Of the 1,000 women, statistics indicate that about 70 would be called back for follow-up consultation. A mammogram is a low-intensity X-ray of the front and side of the breast, designed to reveal abnormal densities of cells. For the most part, these turn out on closer examination to be just a normal aspect of the breast tissue. In fact, particularly in women under the age of 40, there is typically so much density that it can obscure tumors that are present: It is thought that about ten percent of early breast tumors are missed on mammograms. More accurate procedures such as ultrasound and magnetic resonance imaging will quickly tell the doctors that 60 of the possible cases actually had a benign explanation.

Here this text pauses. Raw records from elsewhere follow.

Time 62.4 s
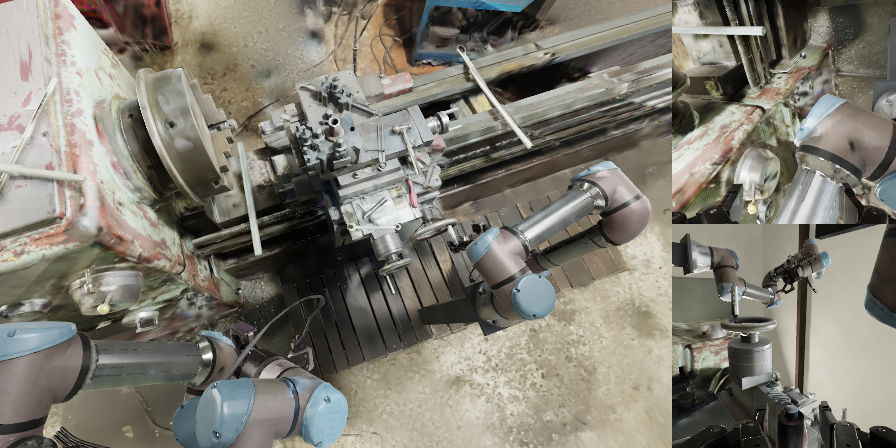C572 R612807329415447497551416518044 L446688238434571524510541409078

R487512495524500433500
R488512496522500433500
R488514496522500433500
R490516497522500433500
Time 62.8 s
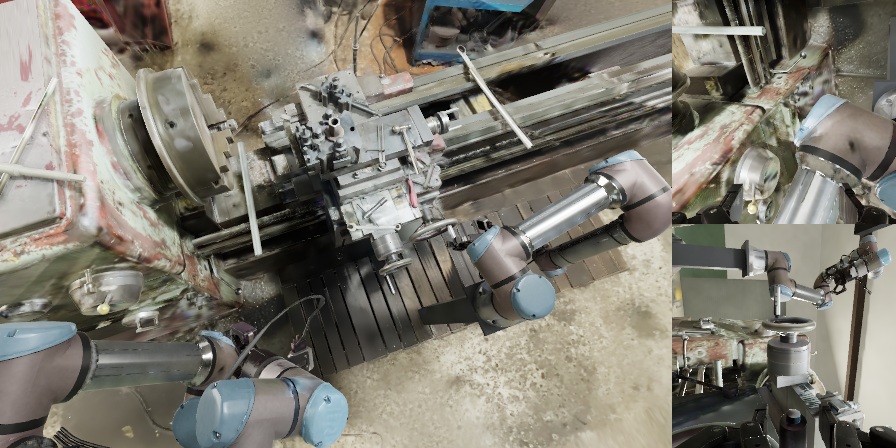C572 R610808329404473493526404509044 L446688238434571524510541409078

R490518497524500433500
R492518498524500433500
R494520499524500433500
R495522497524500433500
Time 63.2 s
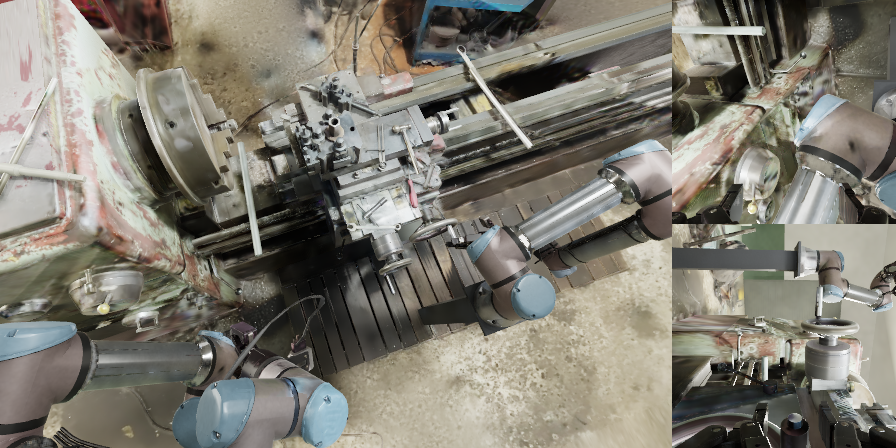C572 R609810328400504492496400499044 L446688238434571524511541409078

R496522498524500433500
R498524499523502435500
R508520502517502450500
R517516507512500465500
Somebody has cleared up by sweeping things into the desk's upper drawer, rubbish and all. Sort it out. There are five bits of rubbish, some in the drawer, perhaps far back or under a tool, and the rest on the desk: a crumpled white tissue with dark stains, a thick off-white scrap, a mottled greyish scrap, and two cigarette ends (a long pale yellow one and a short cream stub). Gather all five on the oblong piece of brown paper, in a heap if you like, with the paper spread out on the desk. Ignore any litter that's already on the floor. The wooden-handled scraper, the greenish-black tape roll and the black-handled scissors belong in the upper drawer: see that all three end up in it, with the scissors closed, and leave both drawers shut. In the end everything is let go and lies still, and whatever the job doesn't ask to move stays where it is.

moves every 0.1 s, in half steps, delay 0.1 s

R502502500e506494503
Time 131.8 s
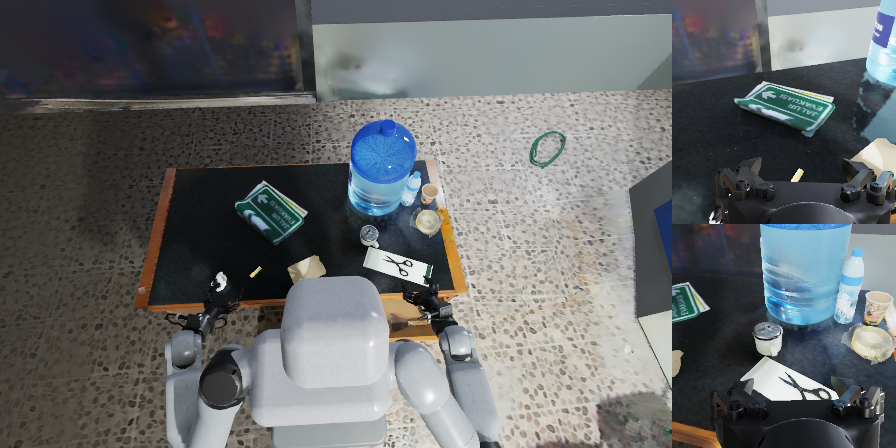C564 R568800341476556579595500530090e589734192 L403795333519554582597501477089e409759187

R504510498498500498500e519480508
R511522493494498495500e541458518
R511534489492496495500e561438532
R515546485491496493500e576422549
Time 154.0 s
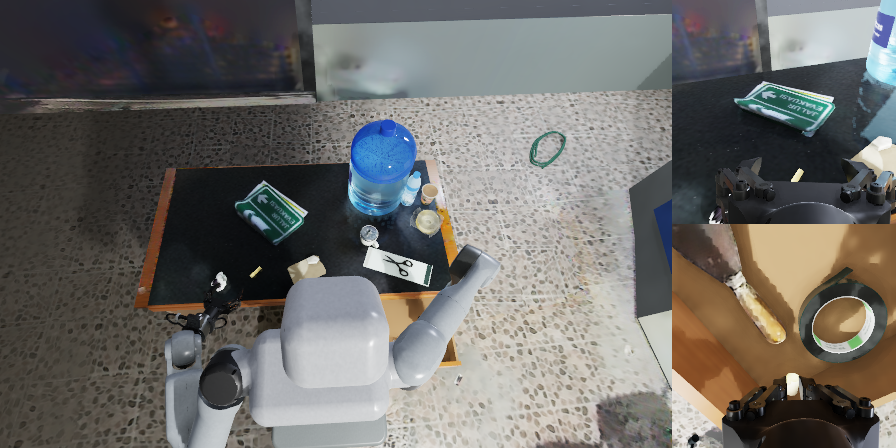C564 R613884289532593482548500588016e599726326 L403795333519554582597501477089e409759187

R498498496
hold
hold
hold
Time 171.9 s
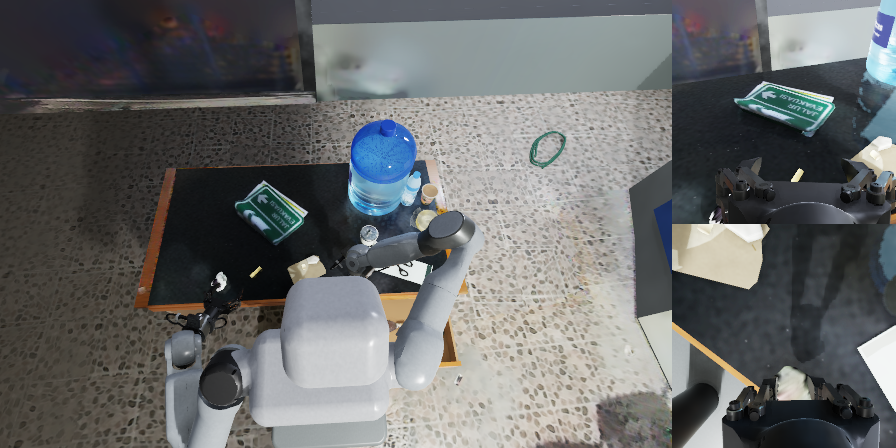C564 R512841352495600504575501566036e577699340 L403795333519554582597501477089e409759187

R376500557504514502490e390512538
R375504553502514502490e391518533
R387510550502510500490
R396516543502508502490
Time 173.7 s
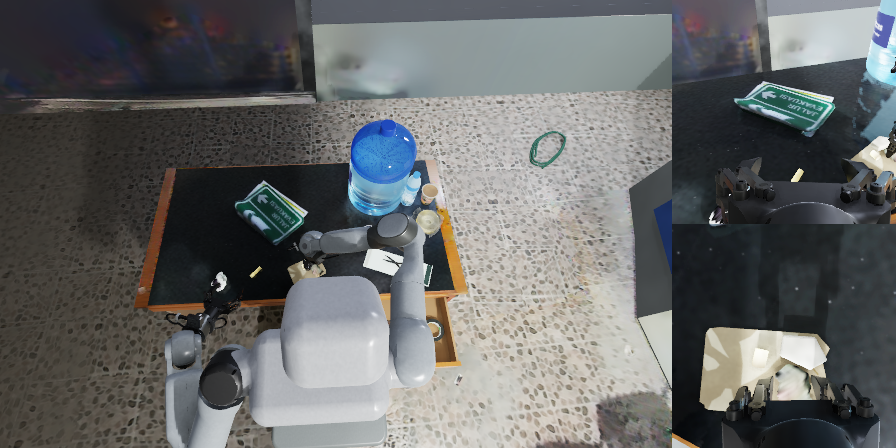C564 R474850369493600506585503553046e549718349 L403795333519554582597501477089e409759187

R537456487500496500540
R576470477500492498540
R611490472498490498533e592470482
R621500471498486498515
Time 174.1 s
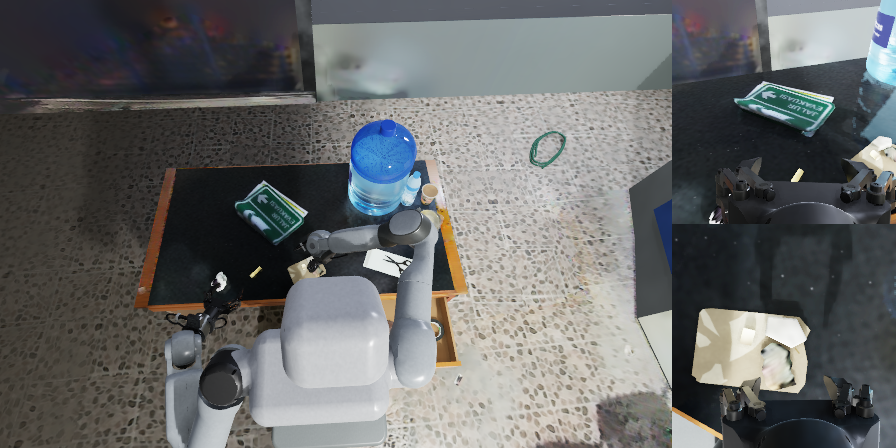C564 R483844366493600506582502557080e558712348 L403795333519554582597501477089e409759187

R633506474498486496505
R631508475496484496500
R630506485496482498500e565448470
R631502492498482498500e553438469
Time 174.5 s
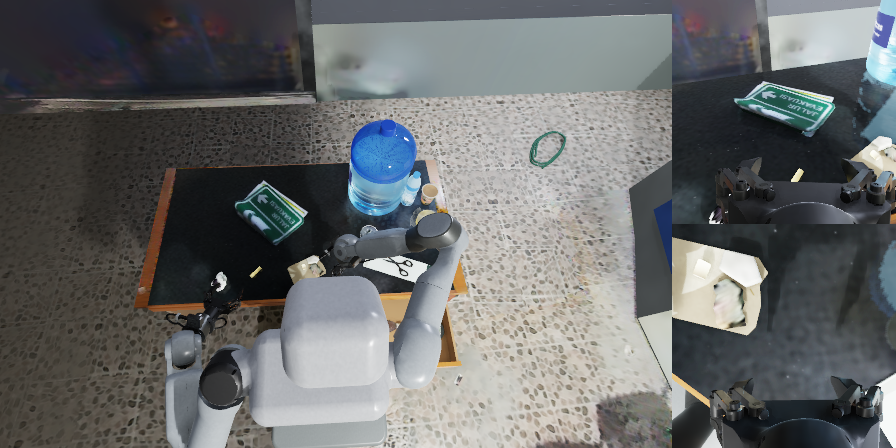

Of the ten out of each thousand women whose situation looks dire enough that they are next referred for biopsy, only three or four will in fact have a cancer. Two-thirds of these will be early enough that they will almost certainly be cured. So the screening of 1,000 women will likely save the life of a couple of them, at the expense of several months of distress for as many as 100 others, while it may have missed a case as well. There is also the issue of whether the energy of the X-rays themselves can induce cancer. While this risk is miniscule for a single scan, it is incremental, so annual mammog
rams starting in the thirties are no longer recommended. One every few years starting at menopause seems a reasonable compromise.

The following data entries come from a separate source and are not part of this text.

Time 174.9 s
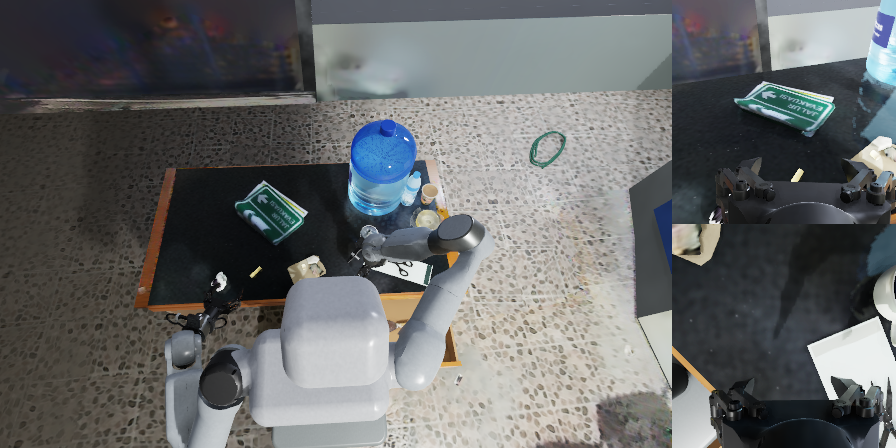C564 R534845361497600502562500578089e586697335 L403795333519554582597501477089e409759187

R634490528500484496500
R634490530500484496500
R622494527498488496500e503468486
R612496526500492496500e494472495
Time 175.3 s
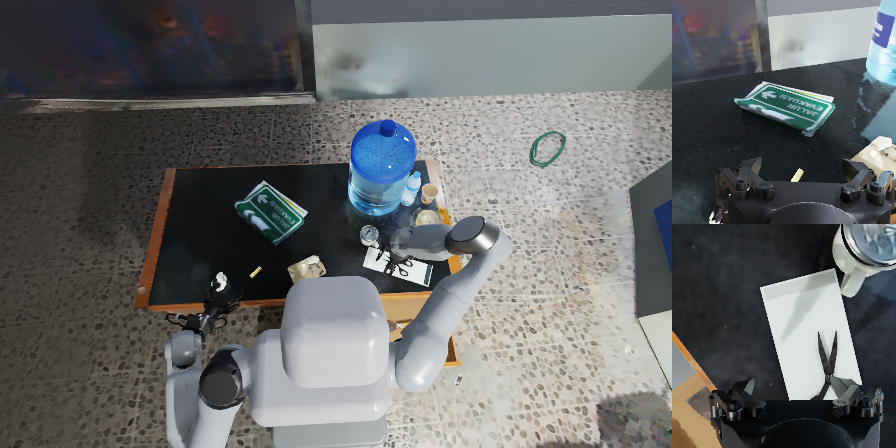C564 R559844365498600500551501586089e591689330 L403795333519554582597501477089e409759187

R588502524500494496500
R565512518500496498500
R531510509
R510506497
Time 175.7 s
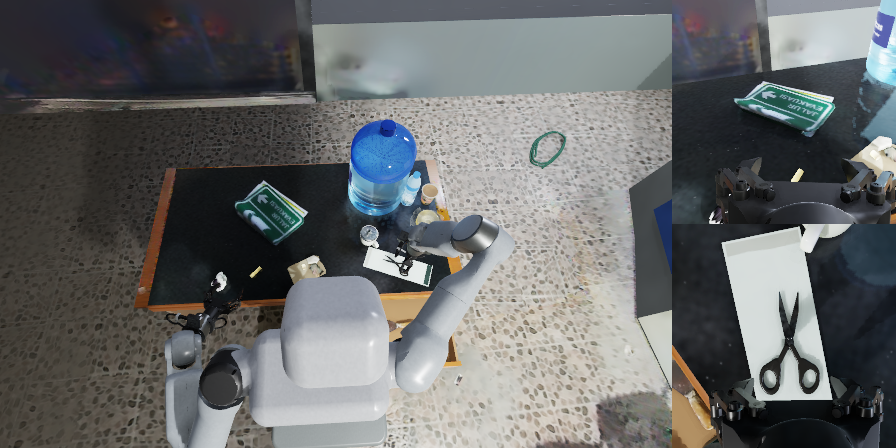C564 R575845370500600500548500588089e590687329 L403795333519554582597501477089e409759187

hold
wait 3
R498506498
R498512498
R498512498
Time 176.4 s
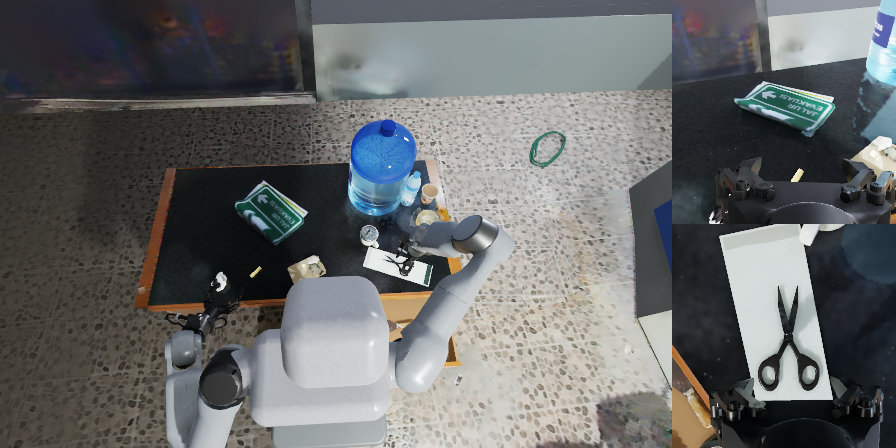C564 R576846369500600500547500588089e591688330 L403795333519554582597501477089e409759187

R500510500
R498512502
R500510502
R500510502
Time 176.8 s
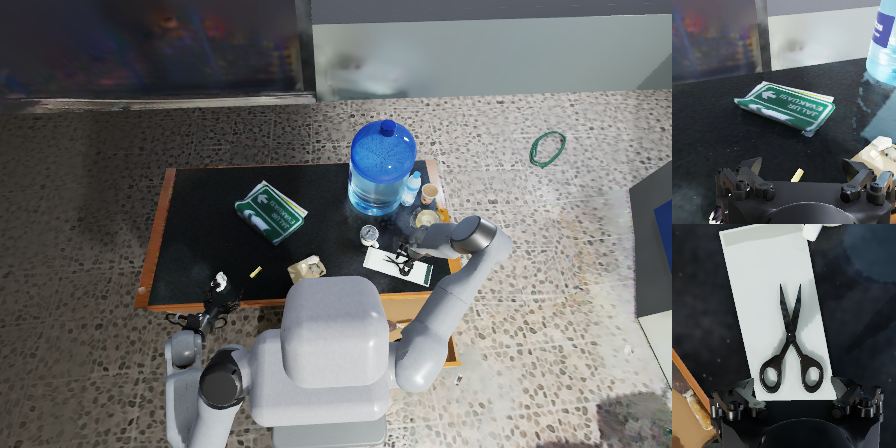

Broken Genes, Broken Lives
Cancer touches every one of our lives in one way or another, seeming to show little care or concern for whom it attacks. There does not seem to be much we can do about preventing it, aside from eating more carefully and avoiding smoking. Perhaps because of the visceral nature of the disease that so clearly arises inside our bodies, unlike an infection transmitted by sex or perhaps an insect bite, cancer is commonly regarded as a genetic problem.

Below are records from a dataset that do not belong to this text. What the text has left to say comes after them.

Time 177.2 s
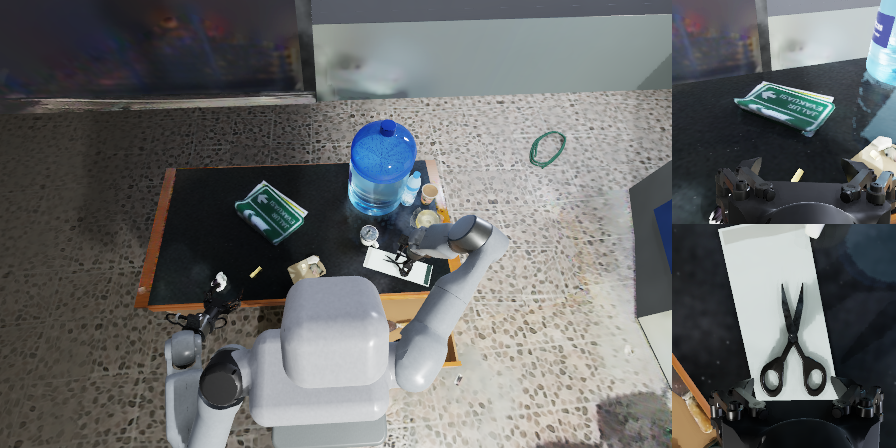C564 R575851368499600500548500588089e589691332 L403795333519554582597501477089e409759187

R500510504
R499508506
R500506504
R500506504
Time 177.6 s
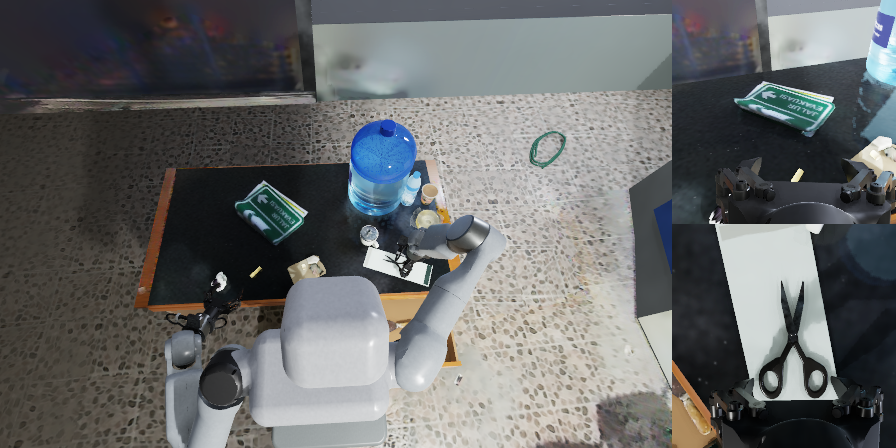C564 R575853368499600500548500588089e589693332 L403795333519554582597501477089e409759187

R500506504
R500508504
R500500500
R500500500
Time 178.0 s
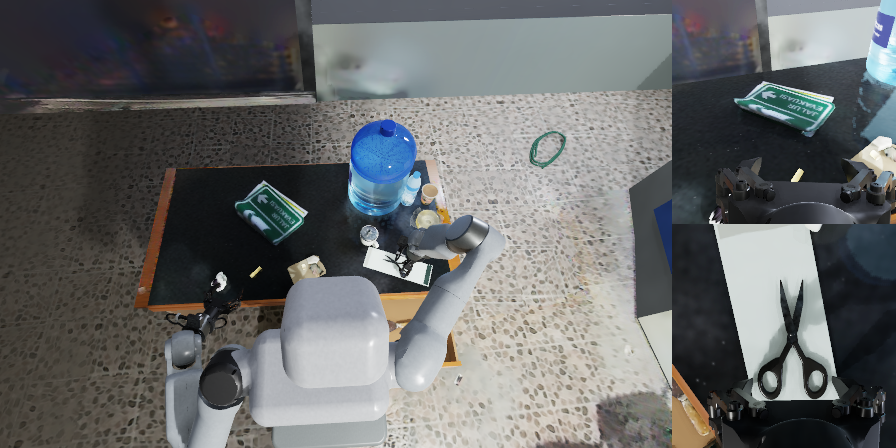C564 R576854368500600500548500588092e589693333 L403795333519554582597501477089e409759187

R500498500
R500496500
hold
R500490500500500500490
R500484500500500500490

We’re told it is often hereditary, and this is a source of particular worry when common experience reveals that a couple of relatives in the extended family have had cancer. But since it is so common and so diverse, in most cases coincidence is a more likely explanation than inheritance. In fact, relative to the other major maladies of our time, cardiovascular disease, diabetes, asthma, and depression, cancer is the least attributable to a common set of genetic factors. Yet it certainly involves defective DNA. It is natural to ask, then, why would evolution tolerate our genes causing so much suffering?
The short answer is that it really doesn’t. There just aren’t a lot of differences mulling around in the gene pool that cause cancer. Rather, cancer is a collection of diseases that all have some fundamental things in common—most basically, cells grow out of control. Control of the growth and division of cells is so complex, that inevitably it goes wrong in most individuals at some point in their life.
Similarly, for most of us, regulating our personal finances is so complex that inevitably some combination of debt, kids, and taxes puts us under financial stress that threatens to get out of control, and sometimes does. Certainly there are intrinsic reasons why some people are more susceptible (either to cancer or bankruptcy) than others, but for the most part it is things breaking in our own lives that cause the loss of control. In the case of cancer, the breaking of genes is the primary problem, more so than inheriting broken genes from our parents.